`compute_text` step strips all non-GitHub URLs from issue/PR/discussion bodies before the agent sees them

## Summary

In v0.69.0, the `Compute current body text` step (`id: sanitized`, runs `compute_text.cjs`) redacts every URL in the triggering event's title/body whose hostname isn't on a hardcoded default allow-list — because the compiler never passes the workflow's allowed-domain configuration to that step.

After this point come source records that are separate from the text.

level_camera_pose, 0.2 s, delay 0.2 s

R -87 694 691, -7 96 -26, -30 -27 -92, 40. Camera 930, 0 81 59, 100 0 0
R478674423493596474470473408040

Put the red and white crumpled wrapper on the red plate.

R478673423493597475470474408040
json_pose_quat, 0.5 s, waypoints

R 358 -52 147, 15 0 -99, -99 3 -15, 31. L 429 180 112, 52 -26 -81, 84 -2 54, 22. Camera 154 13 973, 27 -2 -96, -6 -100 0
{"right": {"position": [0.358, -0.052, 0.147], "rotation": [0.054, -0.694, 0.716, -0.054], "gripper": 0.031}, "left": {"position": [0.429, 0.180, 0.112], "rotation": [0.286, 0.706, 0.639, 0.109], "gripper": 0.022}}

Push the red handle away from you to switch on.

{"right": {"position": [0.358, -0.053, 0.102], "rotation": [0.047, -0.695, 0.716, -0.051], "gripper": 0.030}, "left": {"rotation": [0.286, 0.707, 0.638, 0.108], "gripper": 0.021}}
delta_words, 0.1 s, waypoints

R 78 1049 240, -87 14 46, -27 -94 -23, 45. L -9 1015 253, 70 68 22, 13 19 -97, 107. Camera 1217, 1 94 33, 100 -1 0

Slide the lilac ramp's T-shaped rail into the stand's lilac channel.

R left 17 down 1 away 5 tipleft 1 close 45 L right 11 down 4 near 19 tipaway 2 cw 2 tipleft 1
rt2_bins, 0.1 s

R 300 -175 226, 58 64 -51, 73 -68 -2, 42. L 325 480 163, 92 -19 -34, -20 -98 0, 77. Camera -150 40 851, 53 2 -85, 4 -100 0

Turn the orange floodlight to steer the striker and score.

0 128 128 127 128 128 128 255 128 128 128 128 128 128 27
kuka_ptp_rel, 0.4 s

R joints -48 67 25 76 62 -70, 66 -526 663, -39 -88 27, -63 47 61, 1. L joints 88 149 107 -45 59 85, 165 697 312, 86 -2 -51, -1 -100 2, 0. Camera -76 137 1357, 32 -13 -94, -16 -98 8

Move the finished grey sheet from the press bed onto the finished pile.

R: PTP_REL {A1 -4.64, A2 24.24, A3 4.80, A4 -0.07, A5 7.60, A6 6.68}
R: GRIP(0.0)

As a result, any URL a user pastes into an issue body (news articles, market pages, documentation, etc.) arrives at the agent as `<domain>/redacted`, even when:

- the domain is listed under `network.allowed` in the workflow frontmatter, and
- the domain is listed under `safe-outputs.allowed-domains`, and
- the domain appears in the `GH_AW_ALLOWED_DOMAINS` env var that the compiler *does* wire up on the downstream output-ingest step.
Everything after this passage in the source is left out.